Он оставил без внимания Эрмиту, бело-голубые домики которой с красными крышами выглядывают из зарослей нипы, как феникс, возрождающийся из пепла. Его взор не задержался ни на Малате, ни на кавалерийских казармах, окруженных деревьями, ни на людях, ни на хижинах из нипы с пирамидальными кровлями, прятавшихся среди платанов и пальм и построенных, как строятся гнезда, — отцом семьи.
Экипаж катился дальше по широкой и пыльной дороге, залитой ярким тропическим солнцем, навстречу ему двигались двуколки, запряженные одной или двумя лошадьми, сбруя которых из абака свидетельствовала о том, что их владелец — деревенский житель; возчик молча оглядывал седока богатого экипажа и продолжал свой путь. Время от времени экипаж обгонял ленивого и понурого карабао, тащившего неуклюжий фургон.

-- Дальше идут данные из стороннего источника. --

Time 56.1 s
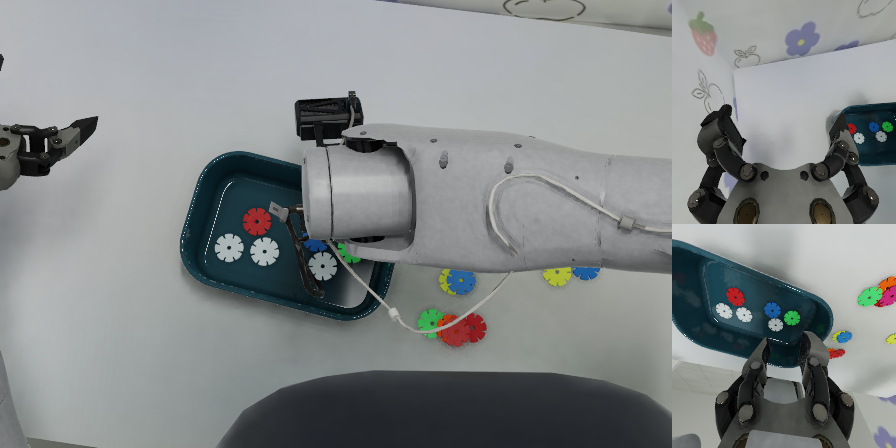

К унылому, монотонному пению погонщика, сидевшего верхом на буйволе, присоединялся громкий скрип рассохшихся колес на огромной оси тяжелой повозки; порой слышалось шуршанье стершихся полозьев парагос — своеобразных филиппинских саней, которые волочат по дорожной пыли и грязи. На полях и обширных лугах пасся скот, белые цапли спокойно восседали на хребтах быков, закрыв глаза, те с аппетитом жевали сочную траву. Вдали скакали и резвились кобылы, преследуемые буйным жеребцом с длинным хвостом и пышной гривой: жеребец оглашал воздух ржанием, а из-под его могучих копыт летели комья земли.
Но наш путешественник погружен в размышления, а временами дремлет: меланхолическая или радостная поэзия полей не вдохновляет его. Даже солнце, которое заливает ярким светом кроны деревьев и гонит домой крестьян, обжигающих пятки о раскаленную землю, хоть подошвы у них дубленые, солнце, от которого крестьянка прячется в тени миндалевого дерева или бамбуковых зарослей и погружается в смутные, непонятные мечты, — даже это солнце не может привлечь внимания нашего героя.
Вернемся же в Манилу, пока экипаж, словно пьяный, раскачивается на дорожных ухабах, подпрыгивает на бамбуковых мостиках, поднимается вверх по склонам или быстро катится под гору.